Purpose of this page
This is not a signed data processing agreement. It explains the issues a customer and supplier may need to address when personal data is processed through a website, SaaS platform, implementation project or support relationship.
Governance & Legal
This page explains data processing themes that may be relevant when organisations review EUAIC services.
This page is written for website visitors, procurement teams, compliance reviewers and prospective customers. It is intended to make EUAIC’s website terms and policy position clear without pretending to be legal advice.
This is not a signed data processing agreement. It explains the issues a customer and supplier may need to address when personal data is processed through a website, SaaS platform, implementation project or support relationship.
The customer may act as controller for personal data it enters into a service, while the supplier may act as processor depending on the agreed service scope. Roles must be confirmed in the relevant agreement.

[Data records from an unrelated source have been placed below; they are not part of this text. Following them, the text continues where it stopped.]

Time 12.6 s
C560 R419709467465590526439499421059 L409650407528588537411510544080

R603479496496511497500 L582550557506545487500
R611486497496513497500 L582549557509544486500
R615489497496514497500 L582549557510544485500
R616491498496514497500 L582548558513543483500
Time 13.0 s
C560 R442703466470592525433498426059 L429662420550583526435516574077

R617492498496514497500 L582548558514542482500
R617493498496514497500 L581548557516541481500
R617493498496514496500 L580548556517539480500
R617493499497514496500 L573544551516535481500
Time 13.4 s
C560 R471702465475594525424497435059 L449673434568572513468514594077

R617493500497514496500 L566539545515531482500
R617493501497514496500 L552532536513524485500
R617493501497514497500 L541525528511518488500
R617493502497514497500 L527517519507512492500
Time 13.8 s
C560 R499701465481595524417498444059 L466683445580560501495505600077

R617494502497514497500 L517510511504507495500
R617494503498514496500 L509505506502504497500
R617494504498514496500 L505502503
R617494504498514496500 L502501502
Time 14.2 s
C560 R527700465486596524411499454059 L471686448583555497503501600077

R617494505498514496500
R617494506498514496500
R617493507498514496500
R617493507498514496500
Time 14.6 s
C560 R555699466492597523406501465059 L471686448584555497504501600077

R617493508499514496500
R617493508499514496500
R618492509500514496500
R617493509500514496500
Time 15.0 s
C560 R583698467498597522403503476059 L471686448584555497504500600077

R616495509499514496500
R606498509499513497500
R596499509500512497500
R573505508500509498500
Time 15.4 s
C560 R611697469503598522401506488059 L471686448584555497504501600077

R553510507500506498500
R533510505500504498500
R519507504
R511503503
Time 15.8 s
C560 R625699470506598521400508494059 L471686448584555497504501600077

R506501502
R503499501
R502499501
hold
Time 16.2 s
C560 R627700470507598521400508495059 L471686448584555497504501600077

Where processor obligations apply, processing should be limited to documented customer instructions, service operation, support, maintenance, security, troubleshooting, legal obligations and any other agreed purposes.
Relevant agreements should consider access control, authentication, backups, hosting, logging, support access, incident handling, deletion, return of data and technical measures appropriate to the service.
Third-party providers may be used for hosting, infrastructure, support, communication, security, analytics or operational tooling. Sub-processor information should reflect the live service and agreed contract.
Customer data return or deletion should be handled according to the applicable agreement, lawful retention requirements, backup limitations and operational feasibility.
Where a customer controls how the platform is configured and what information is entered, the customer remains responsible for ensuring the data is lawful, accurate, necessary and suitable for the intended processing. The supplier’s role should be limited to the agreed service and documented instructions where processor obligations apply.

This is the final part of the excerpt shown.